Os conflitos emergentes dos investimentos regulados pela Lei n.º15/94, de 23 de Setembro, serão resolvidos, sem prejuízo do disposto nos n.ºs 3 e 4 do artigo 31.º da mesma lei, de acordo com a lei comum angolana.

ARTIGO 30.º
(Aspectos a considerar na resolução de conflitos)

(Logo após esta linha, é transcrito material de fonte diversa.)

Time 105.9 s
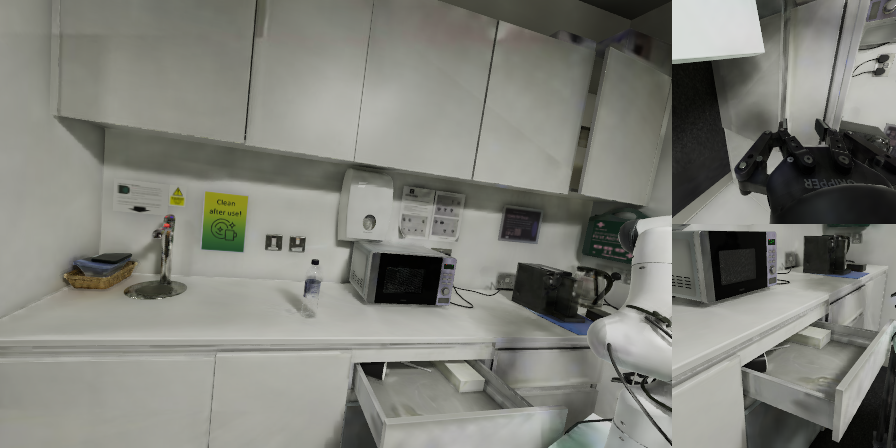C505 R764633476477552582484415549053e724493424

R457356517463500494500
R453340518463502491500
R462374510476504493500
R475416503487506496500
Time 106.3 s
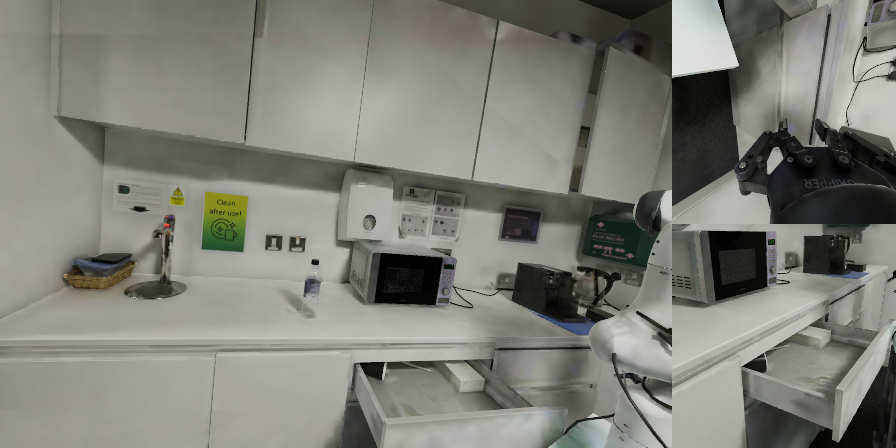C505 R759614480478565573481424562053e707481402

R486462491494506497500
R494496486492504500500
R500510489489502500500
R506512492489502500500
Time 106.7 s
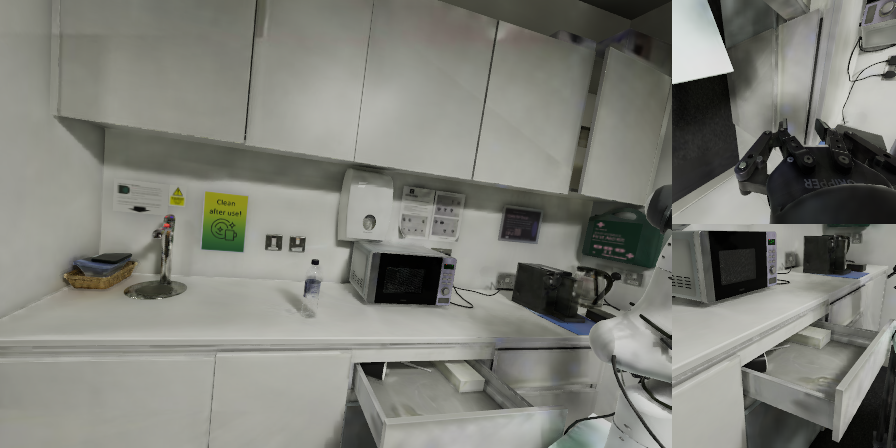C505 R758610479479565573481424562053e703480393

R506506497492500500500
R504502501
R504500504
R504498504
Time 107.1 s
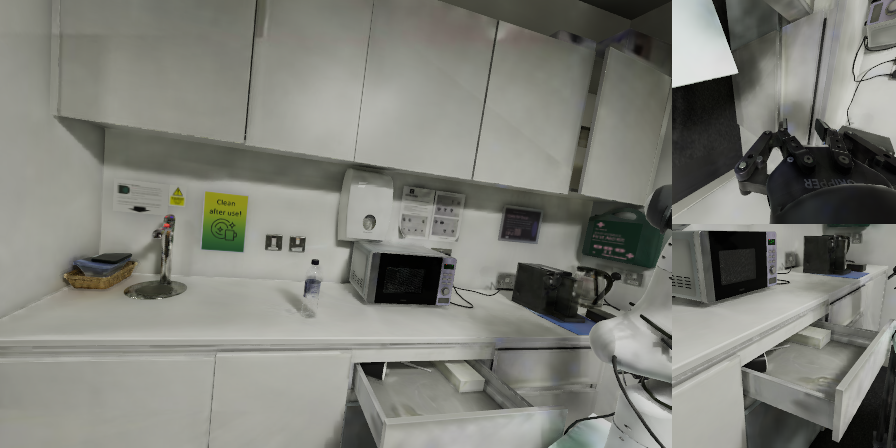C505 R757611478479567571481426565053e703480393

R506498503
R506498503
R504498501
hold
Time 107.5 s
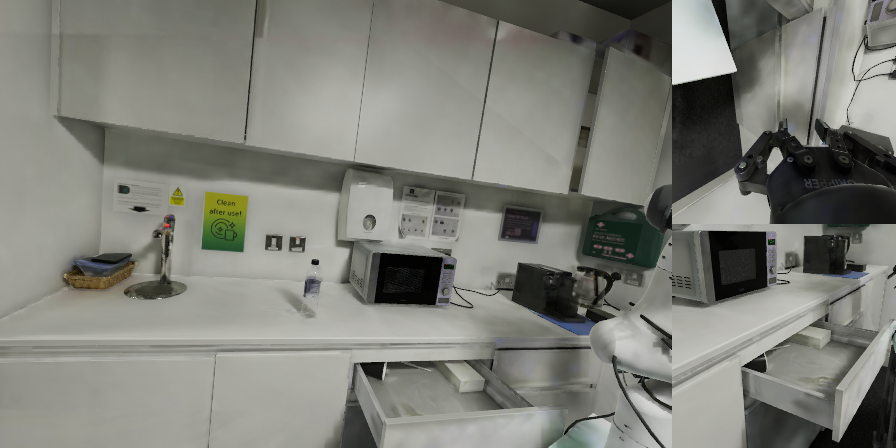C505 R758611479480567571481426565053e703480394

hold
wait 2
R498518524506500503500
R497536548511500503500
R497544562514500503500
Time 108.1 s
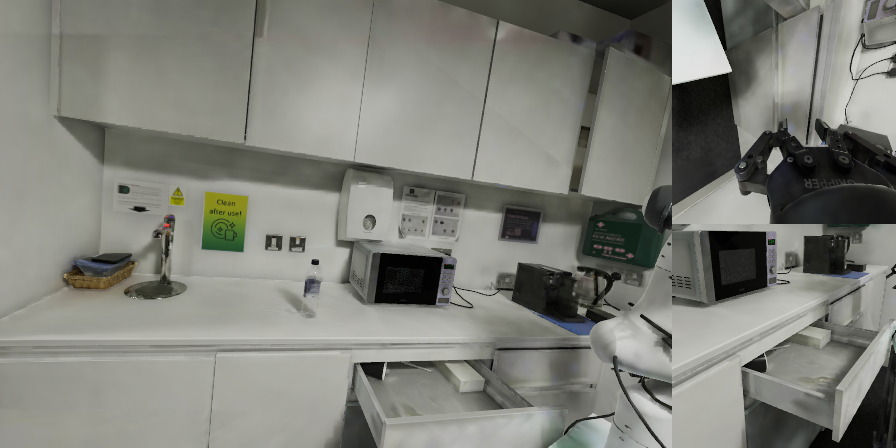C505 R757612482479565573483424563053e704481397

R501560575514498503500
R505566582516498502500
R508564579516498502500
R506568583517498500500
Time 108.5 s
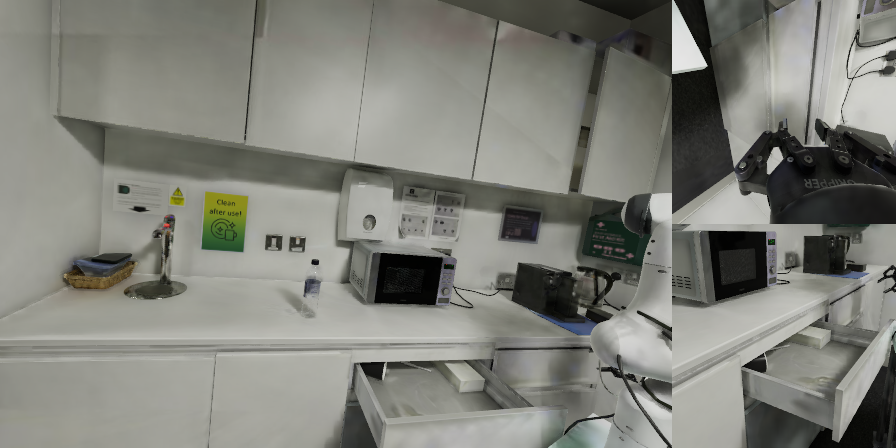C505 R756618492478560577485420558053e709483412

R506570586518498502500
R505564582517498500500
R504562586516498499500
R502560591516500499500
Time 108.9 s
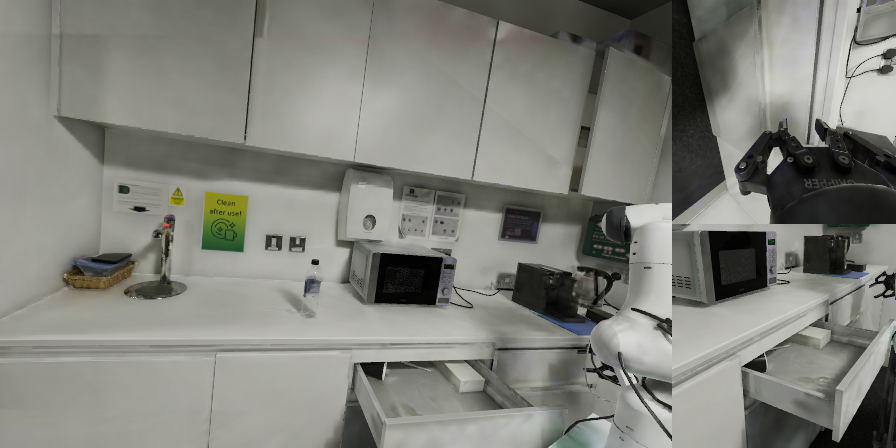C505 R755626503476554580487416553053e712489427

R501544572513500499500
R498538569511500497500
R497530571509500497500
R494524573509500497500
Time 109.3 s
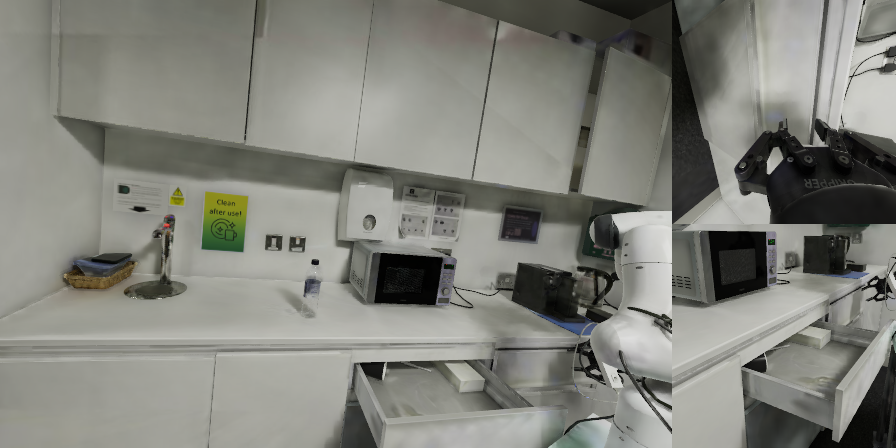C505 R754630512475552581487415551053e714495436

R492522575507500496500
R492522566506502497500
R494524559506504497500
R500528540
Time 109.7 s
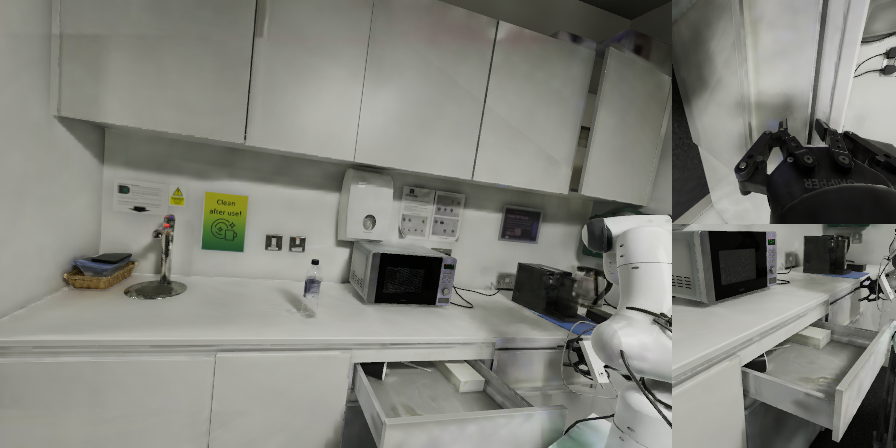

Na aplicação judicial, arbitral ou administrativa de actos ou situações de não cumprimento das obrigações fixadas no âmbito do investimento estrangeiro, deverá atender-se, fundamentalmente:

a) aos efeitos previsíveis da revogação da autorização do investimento em execução;
b) à possibilidade de reposição do justo equilíbrio das prestações, por alteração dos objectivos e ou dos incentivos ou do prazo do investimento;
c) ao efeito dissuasor e correctivo da aplicação das nações legalmente previstas;
d) à existência de dolo ou de culpa dos infractores e respectiva gravidade.

ARTIGO 31.º
(Instrução dos processos)

1. A instrução dos processos que visem o conhecimento e decisão sobre as infracções previstas no artigo 46.º da Lei n.º 15/94, de 23 de Setembro, é da responsabilidade do Gabinete do Investimento Estrangeiro.
2. Deve o Gabinete do Investimento Estrangeiro instaurar processo de averiguações quanto a actos ou situações de incumprimento das normas da Lei n.º15/94, de 23 de Setembro e respectiva legislação complementar, com vista à determinação dos factos e das responsabilidades e a eventual aplicação de sanções.
3. No decorrer da instrução do processo de averiguações, o Gabinete do Investimento Estrangeiro poderá propor à entidade competente para a rejeição da proposta, a suspensão a titulo preventivo, de todos ou alguns dos efeitos dos actos ou situações sujeitos a averiguação.